Monday, August 2, 2010

Ryan votes against protecting elderly from fraud. At their Age, don't they know how to take care of themselves yet?

Would it come as a surprise to anyone following the Paul Ryan story that he would leave seniors at the mercy of the free market of thieves? We can't rely on government for anything, especially when we're old and frail.
The House of Representatives passed the Senior Financial Empowerment Act. Introduced by Rep. Tammy Baldwin (D-WI), the legislation aims to protect seniors targetted by fraudsters and financial criminals ... nearly one in five seniors are defrauded each year. Additionally, according to a report by MetLife Mature Market Institute, "the annual financial loss by victims of elder financial abuse is estimated to be at least $2.6 billion dollars."

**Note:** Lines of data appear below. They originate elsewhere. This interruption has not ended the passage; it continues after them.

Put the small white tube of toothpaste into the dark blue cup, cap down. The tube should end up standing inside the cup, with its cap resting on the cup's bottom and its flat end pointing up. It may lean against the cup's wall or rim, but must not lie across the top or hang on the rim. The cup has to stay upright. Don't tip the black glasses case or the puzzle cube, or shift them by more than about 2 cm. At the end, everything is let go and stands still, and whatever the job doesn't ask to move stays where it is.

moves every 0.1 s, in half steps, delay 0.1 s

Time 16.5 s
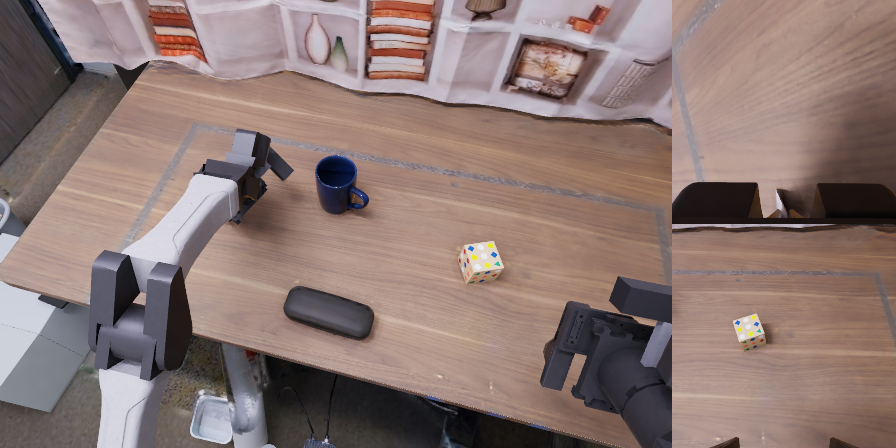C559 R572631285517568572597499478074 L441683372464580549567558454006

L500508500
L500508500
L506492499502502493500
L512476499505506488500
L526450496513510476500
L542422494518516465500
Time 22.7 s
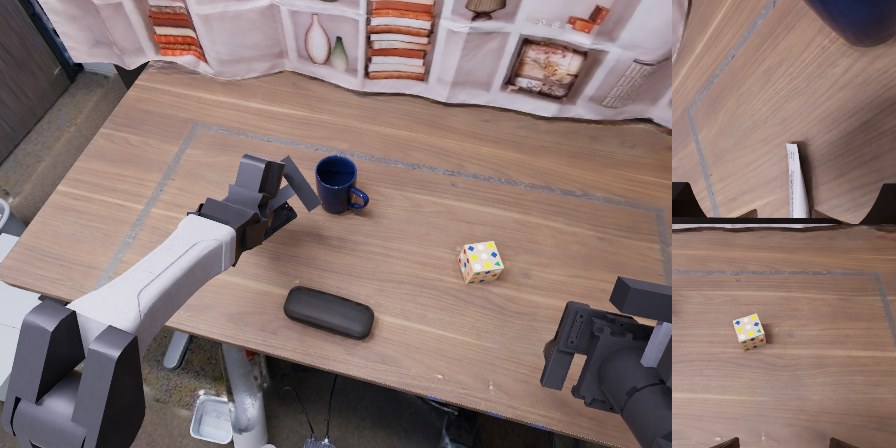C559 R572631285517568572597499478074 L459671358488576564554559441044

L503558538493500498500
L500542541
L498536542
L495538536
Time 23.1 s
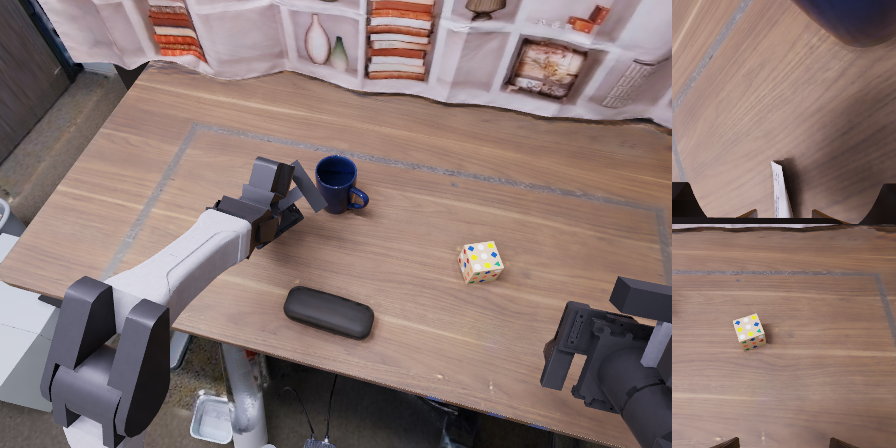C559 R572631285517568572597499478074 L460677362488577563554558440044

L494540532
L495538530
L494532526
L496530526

With strong bipartisan support ... But 79 Republicans, nearly half of the caucus — including (Paul Ryan)— voted against the legislation.

It's not altogether surprising that Republicans would spurn such federal initiatives — even important and uncontroversial ones — on pure anti-government principles. But sometimes, it leaves many of us scratching our heads. What exactly is the principle behind opposing legislation aimed at protecting seniors from fraud? Do they see it as a government takeover of the "avoid fraud industry"?

Perhaps the "no" votes reflect the firmly-held belief of many conservatives that if someone is swindled, that's just too darned bad; it's not the government's job to protect people from their own mistakes.